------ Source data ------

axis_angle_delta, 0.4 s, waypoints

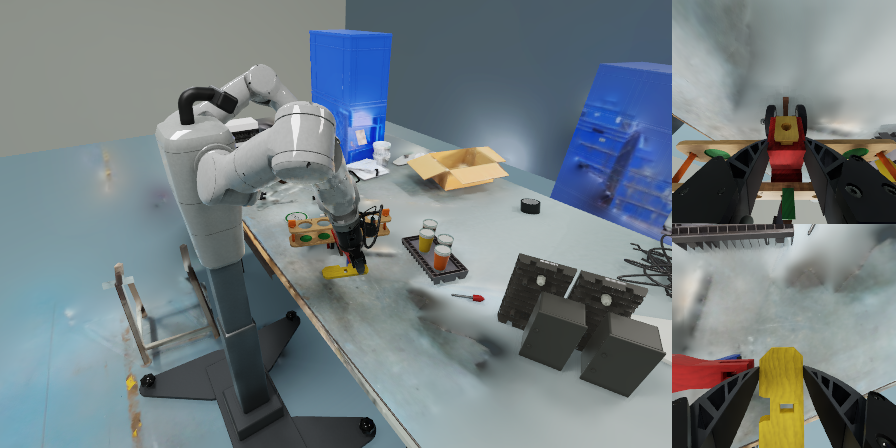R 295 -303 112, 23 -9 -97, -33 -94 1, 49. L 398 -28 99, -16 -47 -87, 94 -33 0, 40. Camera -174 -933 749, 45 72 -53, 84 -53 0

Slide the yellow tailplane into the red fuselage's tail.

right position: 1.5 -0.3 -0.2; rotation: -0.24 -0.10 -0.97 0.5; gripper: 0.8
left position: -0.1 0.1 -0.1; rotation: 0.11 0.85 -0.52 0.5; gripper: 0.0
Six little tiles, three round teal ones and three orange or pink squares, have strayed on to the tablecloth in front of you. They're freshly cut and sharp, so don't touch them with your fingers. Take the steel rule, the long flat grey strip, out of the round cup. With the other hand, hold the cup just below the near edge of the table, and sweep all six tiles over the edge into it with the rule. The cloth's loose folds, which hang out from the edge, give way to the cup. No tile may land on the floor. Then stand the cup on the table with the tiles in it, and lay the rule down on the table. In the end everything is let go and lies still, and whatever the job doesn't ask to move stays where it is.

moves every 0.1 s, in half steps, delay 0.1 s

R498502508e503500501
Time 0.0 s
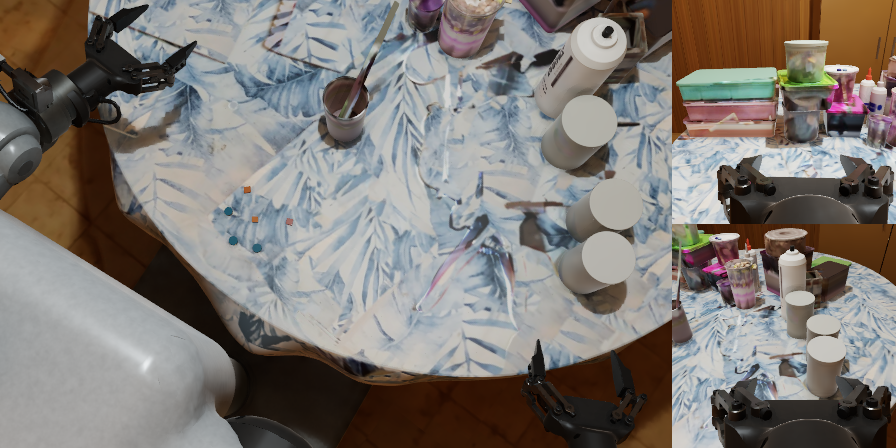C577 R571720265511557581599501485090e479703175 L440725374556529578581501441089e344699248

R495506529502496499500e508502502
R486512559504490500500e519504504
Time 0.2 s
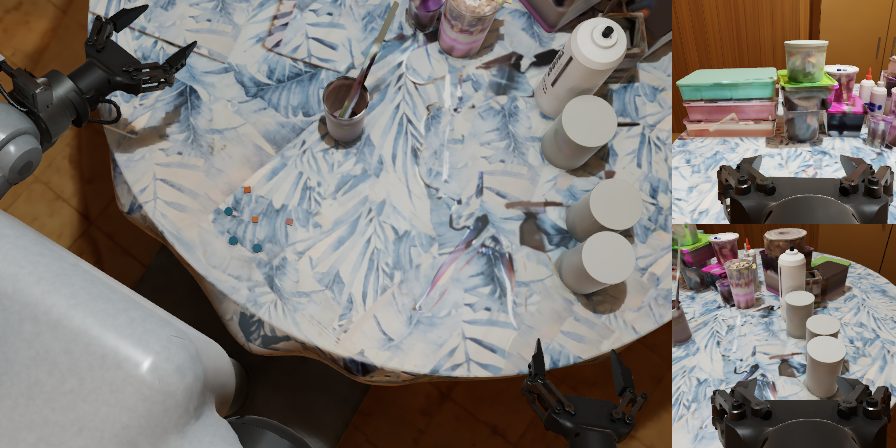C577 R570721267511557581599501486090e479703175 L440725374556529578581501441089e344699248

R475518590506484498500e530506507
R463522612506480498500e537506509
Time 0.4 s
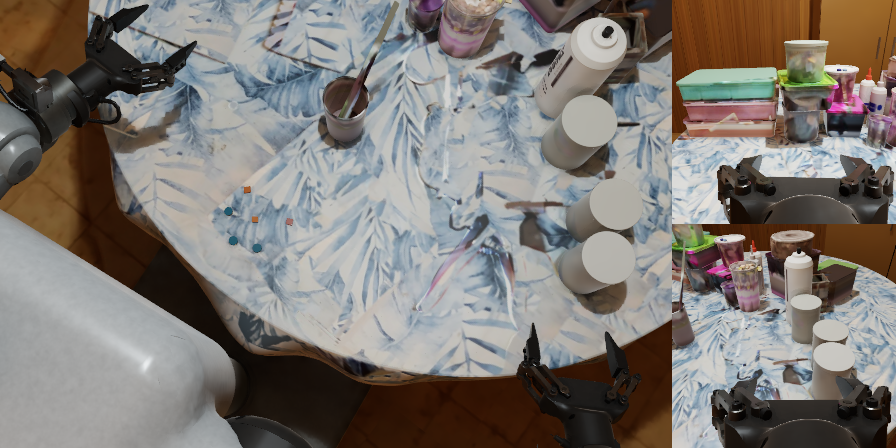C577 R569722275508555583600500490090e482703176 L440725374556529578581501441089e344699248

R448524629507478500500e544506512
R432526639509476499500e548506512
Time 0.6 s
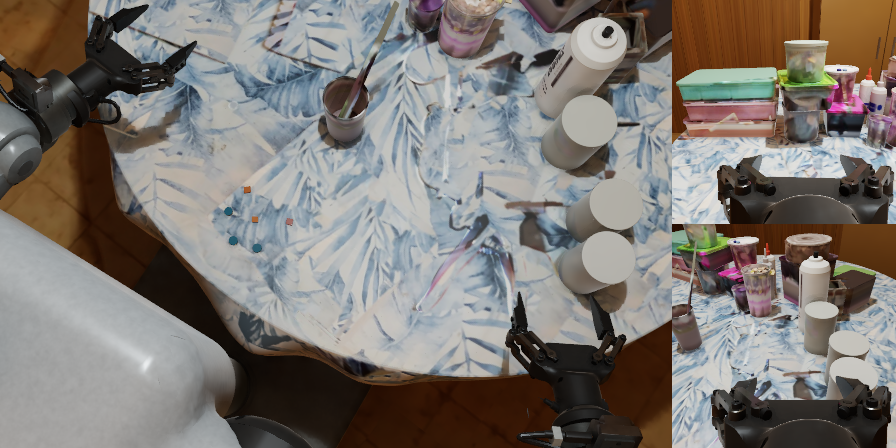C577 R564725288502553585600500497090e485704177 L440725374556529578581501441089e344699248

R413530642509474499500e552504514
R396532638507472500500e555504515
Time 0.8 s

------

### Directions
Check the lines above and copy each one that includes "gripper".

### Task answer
right position: 1.5 -0.3 -0.2; rotation: -0.24 -0.10 -0.97 0.5; gripper: 0.8
left position: -0.1 0.1 -0.1; rotation: 0.11 0.85 -0.52 0.5; gripper: 0.0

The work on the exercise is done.